In a bench trial, a motion for a directed verdict should be treated as a motion for an involuntary dismissal. MCR 2.504(B)(2); Samuel D. Begola Servs, Inc, v Wild Bros, 210 Mich App 636, 639; 534 NWd2d 217 (1995). MCR 2.504(B)(2) provides that in a bench trial, a trial court may dismiss an action "on the ground that, on the facts and the law, the plaintiff has no right to relief." We review de novo a trial court's ultimate determination on a motion for involuntary dismissal while the court's factual findings are reviewed for clear error. Begola, 210 Mich App at 639 (citations and quotations omitted).
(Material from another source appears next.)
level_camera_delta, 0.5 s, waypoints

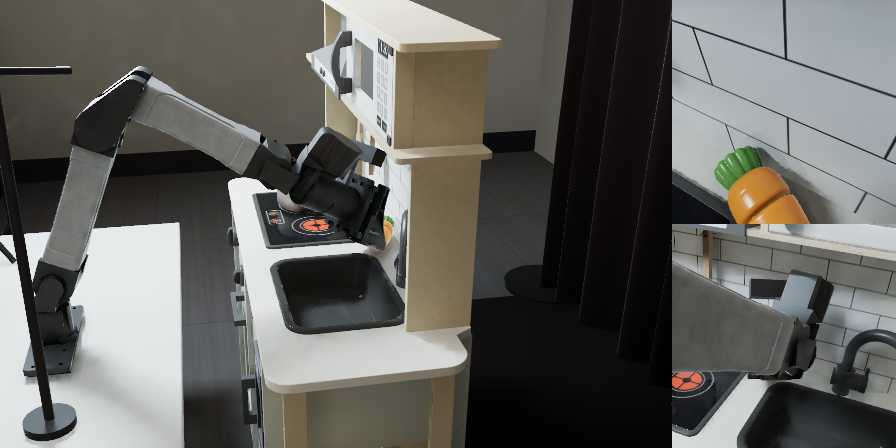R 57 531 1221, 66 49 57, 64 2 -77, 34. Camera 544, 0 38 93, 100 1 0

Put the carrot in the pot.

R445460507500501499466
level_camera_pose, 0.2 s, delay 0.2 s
A party must file a complaint to initiate a lawsuit. MCR 2.101(B). The complaint must include a "demand for judgment for the relief that the pleader seeks." MCR 2.111(B)(2). The complaint must contain "specific allegations necessary reasonably to inform the adverse party of the nature of the claims the adverse party is called on to defend," MCR 2.111(B)(1), and each allegation must be "clear, concise and direct." MCR 2.111(A)(1).
A claim of race-base discrimination is distinct from a hostile work environment claim. The ELCRA prohibits an employer from failing to "hire or recruit, discharge, or otherwise discriminate against an individual with respect to employment, compensation, or a term, condition or privilege of employment [because of race]." MCL 37.2202(1)(a). A claimant may prove that an employment action was based on racial discrimination through either direct or indirect evidence. Hazle v Ford Motor Co, 464 Mich 456, 462; 464 NW2d 456 (2001). In cases where there is no direct evidence of discrimination, "[t]o establish a rebuttable prima facie case of discrimination, a plaintiff must present evidence that (1) she belongs to a protected class, (2) she suffered an adverse employment action, (3) she was qualified for the position, and (4) [the adverse employment action] occurred under circumstances giving rise to an inference of unlawful discrimination." Sniecinski v BCBSM, 469 Mich 124, 134; 666 NW2d 186 (2003).
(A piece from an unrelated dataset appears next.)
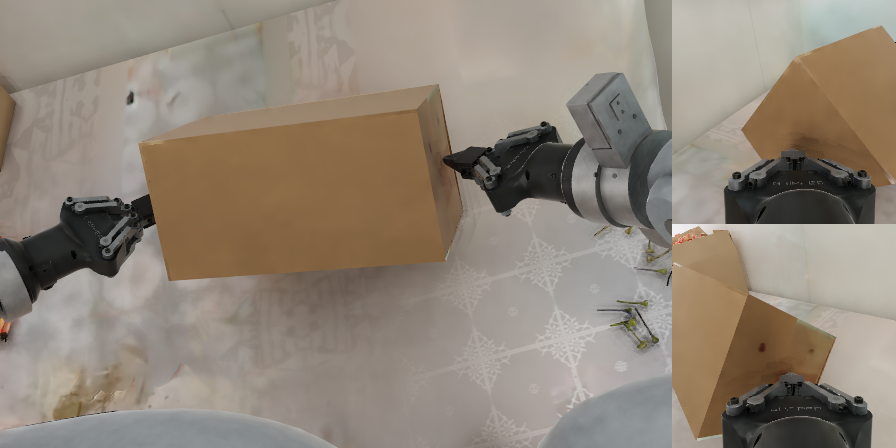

In contrast, to establish a prima facie case of a hostile work environment based on race, a plaintiff must prove the following:
(1) the employee belonged to a protected group;
(2) the employee was subjected to communication or conduct on the basis of [race];
(3) the employee was subjected to unwelcome [racial] conduct or communication;
(4) the unwelcome [racial] conduct or communication was intended to or in fact did substantially interfere with the employee's employment or created an intimidating, hostile, or offensive work environment; and
(5) respondeat superior. [Haynie v State, 468 Mich 302, 307-308; 664 NW2d 129 (2003), citing Radtke v Everett, 442 Mich 368, 382-383; 664 NW2d 129 (2003).]
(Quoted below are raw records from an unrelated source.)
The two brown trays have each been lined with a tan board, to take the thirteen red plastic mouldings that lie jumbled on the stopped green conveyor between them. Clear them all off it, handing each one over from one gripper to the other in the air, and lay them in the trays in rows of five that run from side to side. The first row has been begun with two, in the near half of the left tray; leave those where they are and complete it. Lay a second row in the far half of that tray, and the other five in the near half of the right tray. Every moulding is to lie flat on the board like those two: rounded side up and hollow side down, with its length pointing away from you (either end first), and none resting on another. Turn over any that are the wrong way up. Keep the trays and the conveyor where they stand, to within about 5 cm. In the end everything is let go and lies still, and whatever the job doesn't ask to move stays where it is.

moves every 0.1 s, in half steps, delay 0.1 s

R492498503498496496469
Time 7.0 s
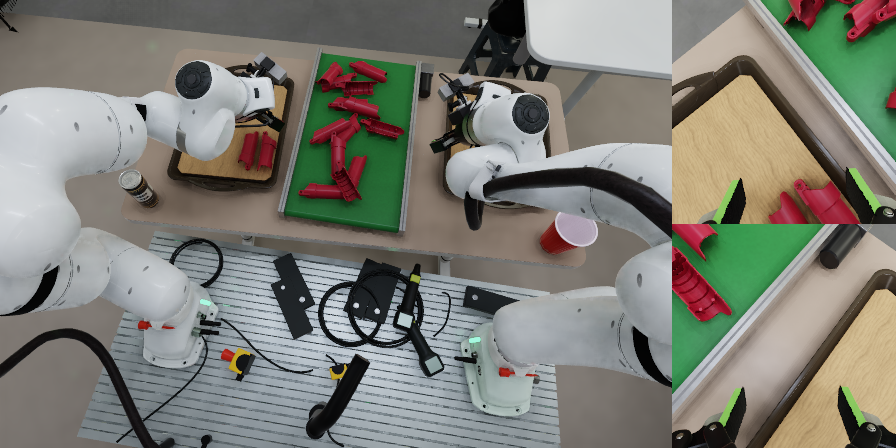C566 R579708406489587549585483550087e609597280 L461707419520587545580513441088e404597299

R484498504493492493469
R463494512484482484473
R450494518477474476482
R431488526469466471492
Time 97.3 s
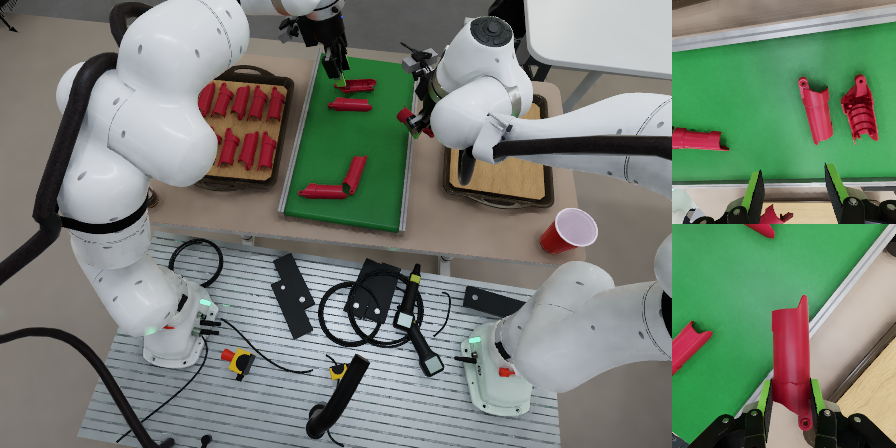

"[A] hostile work environment claim is actionable when the work environment is so tainted that, in the totality of the circumstances, a reasonable person in the plaintiff's position would have perceived the conduct at issue as substantially interfering with employment or having the purpose or effect of creating an intimidating, hostile, or offensive employment environment." Radtke, 442 Mich. at 372.
In this case, plaintiff alleged race-based discrimination with respect to a term of employment. Specifically, plaintiff claimed that DHS denied her promotions, out-of-class work opportunities, training opportunities and pay because of her race. The alleged adverse employment action formed the crux of plaintiff's claim. Plaintiff did not allege a hostile-work environment in her original complaint, nor did she seek to amend the complaint to add a hostile-work environment claim. Rather, plaintiff sought relief from what she alleged was discriminatory conduct in a term of employment, i.e. that she was denied opportunities for advancement because of her race. The trial court acknowledged that plaintiff did not specifically plead a claim of workplace discrimination, yet it found that the complaint contained "gray language" where plaintiff referred to workplace discrimination. This was error. As noted above, a plaintiff's allegations must be clear and direct. See MCR 2.111(A)(1). Plaintiff did not allege a workplace discrimination claim nor did she move to amend her pleading at any time during the proceeding. In short, the trial court erred as a matter of law in awarding damages on a claim that was not alleged in plaintiff's pleading. See Barnett v Hargett, 174 F 3d 1128, 1133 (CA 10, 1999) (a trial court may not "rewrite a petition to include claims that were never presented.")
"Though not binding on this Court, federal precedent is generally considered highly persuasive when it addresses analogous issues." Wilcoxon v Minn Mining & Mfg Co, 235 Mich App 347, 360, n 5; 597 NW2d 250 (1999).
Moreover, even assuming plaintiff alleged a hostile work environment claim, the evidence at trial did not support the claim and the trial court clearly erred in finding otherwise.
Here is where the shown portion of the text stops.